If you want to stare at the bark so intently that you must think of matrices in terms of "linear combinations of rows" or "linear combinations of columns", you are going to miss a lot of important properties for matrices. Matrices are really functions; multiplication of matrices is really composition of functions. The aren't a bunch of vectors or a bunch of numbers thrown into a box that you multiply based on some ad hoc rule. They are functions.

Compare how easy, and, yes, intuitive, it is to realize that matrix multiplication is associative because it is just "composition of functions", vs. figuring it out by expanding the double summations of an entry-by-entry expression of $(AB)C$ and $A(BC)$: you are going in the wrong direction for 'intuitive' understanding. Staring at those summations will not tell you why multiplication is associative, it will only tell you it is. Trying to puzzle out why a right inverse is also a left inverse in terms of "adding columns" and "adding rows" is not going to help either: you need to think of it in terms of functions.


Arturo's response above is a very good one-as usual-but here's another way to approach the problem: Since the set of invertible n x n matrices is a non-commutative group under matrix multiplication, what you're really asking is why the right inverse of every element in a group is also a left inverse. This property is really true because the set of invertible matrices is a group and it's true of groups in general.

If you're unfamiliar with algebra, a group is defined as follows: A group is a set, G, together with an binary operation (i.e. a function from GxG into G) • (called the group law of G) that combines any two elements a and b to form another element, denoted a • b or ab. To qualify as a group, the set and operation, (G, •), must satisfy four requirements known as the group axioms: i)Closure: For all a, b in G, the result of the operation, a • b, is also in G. ii)Associativity:For all a, b and c in G, (a • b) • c = a • (b • c). iii)Identity element:There exists an element e in G, such that for every element a in G, the equation e • a = a • e = a holds.
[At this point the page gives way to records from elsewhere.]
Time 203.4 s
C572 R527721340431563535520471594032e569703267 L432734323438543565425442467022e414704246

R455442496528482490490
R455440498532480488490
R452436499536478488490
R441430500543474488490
The identity element of a group G is often written as 1 or 1G, a notation inherited from the multiplicative identity. iv)Inverse element: For each a in G, there exists an element b in G such that a • b = b • a = 1. It's pretty easy to prove the set of all invertible n x n matrices is a group under matrix multiplication. Notice it's usually assumed in the definition that the identity is unique and 2 sided and each inverse of every element is 2 sided and unique to the element. However, it's not necessary to do so. One can modify the axioms of a group so it's not assumed the inverses are 2 sided: i.e. Define a group G to be nonempty set closed under a associative binary operation * such that 1) there exists at least one element e for all elements a in G such that e*a = a and 2) for every element a, there is at least one element b such that b*a= e. You can of course, alternatively define an identity on the right and inverses on the right. The point here is to not assume the 2 sided-ness of the identity and the inverses and you should try and prove that every left identity(inverse) must also be a right.You then prove that each left is unique and so is every right-therefore, they're equal. It's a bit tedious, but I think you'll find it to answer your question in a decisive fashion.
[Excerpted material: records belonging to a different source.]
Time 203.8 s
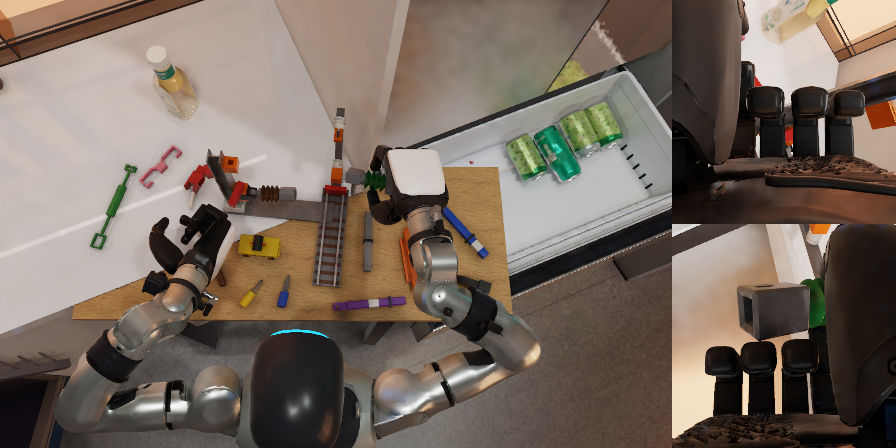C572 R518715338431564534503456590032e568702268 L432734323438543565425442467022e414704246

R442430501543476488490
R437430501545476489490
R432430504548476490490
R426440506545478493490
Another way-consider the following:Modify the above definition of a group so that e is a LEFT identity and for every element, there is a right inverse. Is the resulting set under a binary operation a group? It turns out the answer is NO. For a counterexample, define a*b=b for all a and b in the group. Then we can pick any e to be the left identity of all the elements. Similarly, any b has the right inverse e because b*e=e.In the trivial case of a group-a single element e-this is clearly a group. BUT if there is more than one element, the result is NOT a group: If a*x=a and b*x=b, then x=a and x=b, which obviously can't hold in the general case because there is no single (two-sided) identity element!

Do the exercise above in the alternate definition of a group with the weaker axioms-this plus the counterexample should clear the fog of your confusion.